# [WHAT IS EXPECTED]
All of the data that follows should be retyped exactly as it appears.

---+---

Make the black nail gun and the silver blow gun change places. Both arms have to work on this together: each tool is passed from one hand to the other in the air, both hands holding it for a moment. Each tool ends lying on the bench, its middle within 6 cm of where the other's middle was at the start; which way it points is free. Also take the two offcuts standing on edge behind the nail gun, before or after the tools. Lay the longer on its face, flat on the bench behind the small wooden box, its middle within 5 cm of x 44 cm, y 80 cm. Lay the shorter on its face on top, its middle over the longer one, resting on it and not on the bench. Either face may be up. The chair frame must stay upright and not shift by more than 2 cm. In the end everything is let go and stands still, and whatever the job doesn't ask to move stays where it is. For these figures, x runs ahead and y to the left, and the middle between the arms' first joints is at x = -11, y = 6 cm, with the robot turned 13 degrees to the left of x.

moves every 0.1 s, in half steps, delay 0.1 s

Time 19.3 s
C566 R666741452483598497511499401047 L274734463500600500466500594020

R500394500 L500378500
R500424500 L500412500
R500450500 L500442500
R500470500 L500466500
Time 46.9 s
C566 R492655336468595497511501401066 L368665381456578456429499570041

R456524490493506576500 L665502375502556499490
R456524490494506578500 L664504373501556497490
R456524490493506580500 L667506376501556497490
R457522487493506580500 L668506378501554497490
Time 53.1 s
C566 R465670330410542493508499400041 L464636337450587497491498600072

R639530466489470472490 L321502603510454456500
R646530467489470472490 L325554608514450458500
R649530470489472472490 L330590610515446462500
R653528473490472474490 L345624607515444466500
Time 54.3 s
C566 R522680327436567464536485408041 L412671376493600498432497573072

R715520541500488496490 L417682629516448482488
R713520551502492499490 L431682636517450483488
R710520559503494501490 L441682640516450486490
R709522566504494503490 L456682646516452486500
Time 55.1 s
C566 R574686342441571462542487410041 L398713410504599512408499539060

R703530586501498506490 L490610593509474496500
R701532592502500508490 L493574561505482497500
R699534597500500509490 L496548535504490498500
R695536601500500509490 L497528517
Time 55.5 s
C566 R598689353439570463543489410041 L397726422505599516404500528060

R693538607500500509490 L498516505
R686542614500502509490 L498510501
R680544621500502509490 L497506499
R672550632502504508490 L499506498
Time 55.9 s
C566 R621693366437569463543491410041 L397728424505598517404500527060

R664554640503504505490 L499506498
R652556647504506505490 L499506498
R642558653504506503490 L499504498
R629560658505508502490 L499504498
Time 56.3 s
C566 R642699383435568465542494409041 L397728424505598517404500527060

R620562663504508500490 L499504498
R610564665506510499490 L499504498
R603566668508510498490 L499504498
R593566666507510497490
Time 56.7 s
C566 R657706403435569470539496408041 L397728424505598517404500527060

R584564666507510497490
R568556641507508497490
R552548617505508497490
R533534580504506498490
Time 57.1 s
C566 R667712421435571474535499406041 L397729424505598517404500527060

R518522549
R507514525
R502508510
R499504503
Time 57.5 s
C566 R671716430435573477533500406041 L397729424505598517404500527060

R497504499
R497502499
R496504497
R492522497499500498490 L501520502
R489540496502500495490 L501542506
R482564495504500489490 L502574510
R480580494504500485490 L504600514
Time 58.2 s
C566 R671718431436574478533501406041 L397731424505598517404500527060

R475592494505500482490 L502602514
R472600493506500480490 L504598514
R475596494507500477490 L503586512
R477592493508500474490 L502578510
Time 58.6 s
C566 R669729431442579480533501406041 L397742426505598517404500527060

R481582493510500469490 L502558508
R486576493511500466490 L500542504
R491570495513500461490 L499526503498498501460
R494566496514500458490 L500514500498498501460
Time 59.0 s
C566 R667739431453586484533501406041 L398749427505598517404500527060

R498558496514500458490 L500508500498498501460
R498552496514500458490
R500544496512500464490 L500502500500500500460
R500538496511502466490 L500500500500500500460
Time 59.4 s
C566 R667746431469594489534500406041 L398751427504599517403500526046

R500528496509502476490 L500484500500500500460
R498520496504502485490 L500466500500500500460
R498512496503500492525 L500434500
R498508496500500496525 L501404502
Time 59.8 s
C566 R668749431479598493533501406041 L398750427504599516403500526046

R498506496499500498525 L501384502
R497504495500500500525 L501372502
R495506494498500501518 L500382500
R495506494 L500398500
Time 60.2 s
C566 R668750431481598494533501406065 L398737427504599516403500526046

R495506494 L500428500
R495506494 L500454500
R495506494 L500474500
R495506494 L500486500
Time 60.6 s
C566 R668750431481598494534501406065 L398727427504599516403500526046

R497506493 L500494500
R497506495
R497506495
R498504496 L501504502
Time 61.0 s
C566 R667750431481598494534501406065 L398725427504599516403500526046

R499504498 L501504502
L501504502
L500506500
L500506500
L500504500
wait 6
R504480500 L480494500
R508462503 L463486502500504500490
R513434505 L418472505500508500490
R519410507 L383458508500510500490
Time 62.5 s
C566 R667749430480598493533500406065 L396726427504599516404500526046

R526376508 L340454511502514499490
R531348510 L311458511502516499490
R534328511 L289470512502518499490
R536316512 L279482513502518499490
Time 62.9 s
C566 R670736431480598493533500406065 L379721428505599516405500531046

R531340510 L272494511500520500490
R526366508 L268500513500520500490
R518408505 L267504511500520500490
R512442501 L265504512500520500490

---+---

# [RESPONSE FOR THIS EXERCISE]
Make the black nail gun and the silver blow gun change places. Both arms have to work on this together: each tool is passed from one hand to the other in the air, both hands holding it for a moment. Each tool ends lying on the bench, its middle within 6 cm of where the other's middle was at the start; which way it points is free. Also take the two offcuts standing on edge behind the nail gun, before or after the tools. Lay the longer on its face, flat on the bench behind the small wooden box, its middle within 5 cm of x 44 cm, y 80 cm. Lay the shorter on its face on top, its middle over the longer one, resting on it and not on the bench. Either face may be up. The chair frame must stay upright and not shift by more than 2 cm. In the end everything is let go and stands still, and whatever the job doesn't ask to move stays where it is. For these figures, x runs ahead and y to the left, and the middle between the arms' first joints is at x = -11, y = 6 cm, with the robot turned 13 degrees to the left of x.

moves every 0.1 s, in half steps, delay 0.1 s

Time 19.3 s
C566 R666741452483598497511499401047 L274734463500600500466500594020

R500394500 L500378500
R500424500 L500412500
R500450500 L500442500
R500470500 L500466500
Time 46.9 s
C566 R492655336468595497511501401066 L368665381456578456429499570041

R456524490493506576500 L665502375502556499490
R456524490494506578500 L664504373501556497490
R456524490493506580500 L667506376501556497490
R457522487493506580500 L668506378501554497490
Time 53.1 s
C566 R465670330410542493508499400041 L464636337450587497491498600072

R639530466489470472490 L321502603510454456500
R646530467489470472490 L325554608514450458500
R649530470489472472490 L330590610515446462500
R653528473490472474490 L345624607515444466500
Time 54.3 s
C566 R522680327436567464536485408041 L412671376493600498432497573072

R715520541500488496490 L417682629516448482488
R713520551502492499490 L431682636517450483488
R710520559503494501490 L441682640516450486490
R709522566504494503490 L456682646516452486500
Time 55.1 s
C566 R574686342441571462542487410041 L398713410504599512408499539060

R703530586501498506490 L490610593509474496500
R701532592502500508490 L493574561505482497500
R699534597500500509490 L496548535504490498500
R695536601500500509490 L497528517
Time 55.5 s
C566 R598689353439570463543489410041 L397726422505599516404500528060

R693538607500500509490 L498516505
R686542614500502509490 L498510501
R680544621500502509490 L497506499
R672550632502504508490 L499506498
Time 55.9 s
C566 R621693366437569463543491410041 L397728424505598517404500527060

R664554640503504505490 L499506498
R652556647504506505490 L499506498
R642558653504506503490 L499504498
R629560658505508502490 L499504498
Time 56.3 s
C566 R642699383435568465542494409041 L397728424505598517404500527060

R620562663504508500490 L499504498
R610564665506510499490 L499504498
R603566668508510498490 L499504498
R593566666507510497490
Time 56.7 s
C566 R657706403435569470539496408041 L397728424505598517404500527060

R584564666507510497490
R568556641507508497490
R552548617505508497490
R533534580504506498490
Time 57.1 s
C566 R667712421435571474535499406041 L397729424505598517404500527060

R518522549
R507514525
R502508510
R499504503
Time 57.5 s
C566 R671716430435573477533500406041 L397729424505598517404500527060

R497504499
R497502499
R496504497
R492522497499500498490 L501520502
R489540496502500495490 L501542506
R482564495504500489490 L502574510
R480580494504500485490 L504600514
Time 58.2 s
C566 R671718431436574478533501406041 L397731424505598517404500527060

R475592494505500482490 L502602514
R472600493506500480490 L504598514
R475596494507500477490 L503586512
R477592493508500474490 L502578510
Time 58.6 s
C566 R669729431442579480533501406041 L397742426505598517404500527060

R481582493510500469490 L502558508
R486576493511500466490 L500542504
R491570495513500461490 L499526503498498501460
R494566496514500458490 L500514500498498501460
Time 59.0 s
C566 R667739431453586484533501406041 L398749427505598517404500527060

R498558496514500458490 L500508500498498501460
R498552496514500458490
R500544496512500464490 L500502500500500500460
R500538496511502466490 L500500500500500500460
Time 59.4 s
C566 R667746431469594489534500406041 L398751427504599517403500526046

R500528496509502476490 L500484500500500500460
R498520496504502485490 L500466500500500500460
R498512496503500492525 L500434500
R498508496500500496525 L501404502
Time 59.8 s
C566 R668749431479598493533501406041 L398750427504599516403500526046

R498506496499500498525 L501384502
R497504495500500500525 L501372502
R495506494498500501518 L500382500
R495506494 L500398500
Time 60.2 s
C566 R668750431481598494533501406065 L398737427504599516403500526046

R495506494 L500428500
R495506494 L500454500
R495506494 L500474500
R495506494 L500486500
Time 60.6 s
C566 R668750431481598494534501406065 L398727427504599516403500526046

R497506493 L500494500
R497506495
R497506495
R498504496 L501504502
Time 61.0 s
C566 R667750431481598494534501406065 L398725427504599516403500526046

R499504498 L501504502
L501504502
L500506500
L500506500
L500504500
wait 6
R504480500 L480494500
R508462503 L463486502500504500490
R513434505 L418472505500508500490
R519410507 L383458508500510500490
Time 62.5 s
C566 R667749430480598493533500406065 L396726427504599516404500526046

R526376508 L340454511502514499490
R531348510 L311458511502516499490
R534328511 L289470512502518499490
R536316512 L279482513502518499490
Time 62.9 s
C566 R670736431480598493533500406065 L379721428505599516405500531046

R531340510 L272494511500520500490
R526366508 L268500513500520500490
R518408505 L267504511500520500490
R512442501 L265504512500520500490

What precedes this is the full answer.